121. The composition of any one of claims 113-117, wherein the guide nucleotide sequence of (v) is selected from SEQ ID NOs: 1788-1791.

122. A composition comprising a nucleic acid encoding the fusion protein of any one of claims 110-121 and the guide nucleotide sequence of any one of claims 96-103.

123. The composition of any of claims 110-122 further comprising a pharmaceutically acceptable carrier.

124. A method of boosting LDL receptor-mediated clearance of LDL cholesterol, the method comprising administering to a subject in need thereof an therapeutically effective amount of the composition of any of claims 110-123.

125. A method of reducing circulating cholesterol level in a subject, the method comprising administering to a subject in need thereof an therapeutically effective amount of the composition of any of claims 110-123.

126. A method of treating a condition, the method comprising administering to a subject in need thereof an therapeutically effective amount of the composition of any of claims 110-123.
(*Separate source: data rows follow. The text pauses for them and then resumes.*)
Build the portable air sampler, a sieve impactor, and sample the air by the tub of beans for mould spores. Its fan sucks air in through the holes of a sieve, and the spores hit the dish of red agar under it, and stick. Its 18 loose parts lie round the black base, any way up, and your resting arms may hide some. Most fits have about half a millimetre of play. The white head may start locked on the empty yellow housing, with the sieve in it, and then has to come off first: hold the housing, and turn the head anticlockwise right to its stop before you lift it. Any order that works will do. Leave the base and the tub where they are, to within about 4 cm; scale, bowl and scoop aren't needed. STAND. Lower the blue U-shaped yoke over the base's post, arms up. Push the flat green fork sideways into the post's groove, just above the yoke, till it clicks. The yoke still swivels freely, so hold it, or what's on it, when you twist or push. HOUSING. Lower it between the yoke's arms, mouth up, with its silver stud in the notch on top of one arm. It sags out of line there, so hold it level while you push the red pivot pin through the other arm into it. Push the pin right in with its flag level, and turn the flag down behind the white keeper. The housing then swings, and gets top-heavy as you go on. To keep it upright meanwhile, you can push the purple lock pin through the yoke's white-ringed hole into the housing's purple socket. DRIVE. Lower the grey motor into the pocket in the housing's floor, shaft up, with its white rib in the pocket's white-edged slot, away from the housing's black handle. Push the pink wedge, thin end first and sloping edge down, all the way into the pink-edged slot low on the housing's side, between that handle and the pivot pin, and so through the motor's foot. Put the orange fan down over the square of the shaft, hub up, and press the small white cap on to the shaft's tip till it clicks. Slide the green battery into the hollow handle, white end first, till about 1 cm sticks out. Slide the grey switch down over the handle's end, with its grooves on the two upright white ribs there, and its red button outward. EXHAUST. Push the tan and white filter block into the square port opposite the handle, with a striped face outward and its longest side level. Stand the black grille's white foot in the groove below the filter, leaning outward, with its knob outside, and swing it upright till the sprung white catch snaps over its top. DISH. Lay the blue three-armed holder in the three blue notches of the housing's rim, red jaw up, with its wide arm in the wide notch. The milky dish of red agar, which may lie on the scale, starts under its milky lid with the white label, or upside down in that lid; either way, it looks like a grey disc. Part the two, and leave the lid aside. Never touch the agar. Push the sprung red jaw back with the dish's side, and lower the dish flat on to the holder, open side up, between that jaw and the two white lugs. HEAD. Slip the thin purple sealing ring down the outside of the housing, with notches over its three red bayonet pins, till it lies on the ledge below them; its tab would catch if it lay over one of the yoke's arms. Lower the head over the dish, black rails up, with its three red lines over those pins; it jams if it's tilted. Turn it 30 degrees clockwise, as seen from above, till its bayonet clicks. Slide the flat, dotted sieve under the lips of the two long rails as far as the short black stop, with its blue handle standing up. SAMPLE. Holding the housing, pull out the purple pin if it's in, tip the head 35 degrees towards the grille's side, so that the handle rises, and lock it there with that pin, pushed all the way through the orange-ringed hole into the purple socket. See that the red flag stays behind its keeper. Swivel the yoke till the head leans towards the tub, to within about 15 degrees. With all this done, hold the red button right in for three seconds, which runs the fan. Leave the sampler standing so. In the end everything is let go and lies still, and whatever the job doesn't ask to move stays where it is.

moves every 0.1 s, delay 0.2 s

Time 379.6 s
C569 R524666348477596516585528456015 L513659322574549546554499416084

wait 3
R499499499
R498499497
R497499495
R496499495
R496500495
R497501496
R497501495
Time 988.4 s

127. The method of claim 126, wherein the condition is hypercholesterolemia, elevated total cholesterol levels, elevated low-density lipoprotein (LDL) levels, elevated LDL-cholesterol levels, reduced high-density lipoprotein levels, liver steatosis, coronary heart disease, ischemia, stroke, peripheral vascular disease, thrombosis, type 2 diabetes, high elevated blood pressure, atherosclerosis, obesity, Alzheimer's disease, neurodegeneration, or a combination thereof..

128. A kit comprising the composition of any of claims 110-123.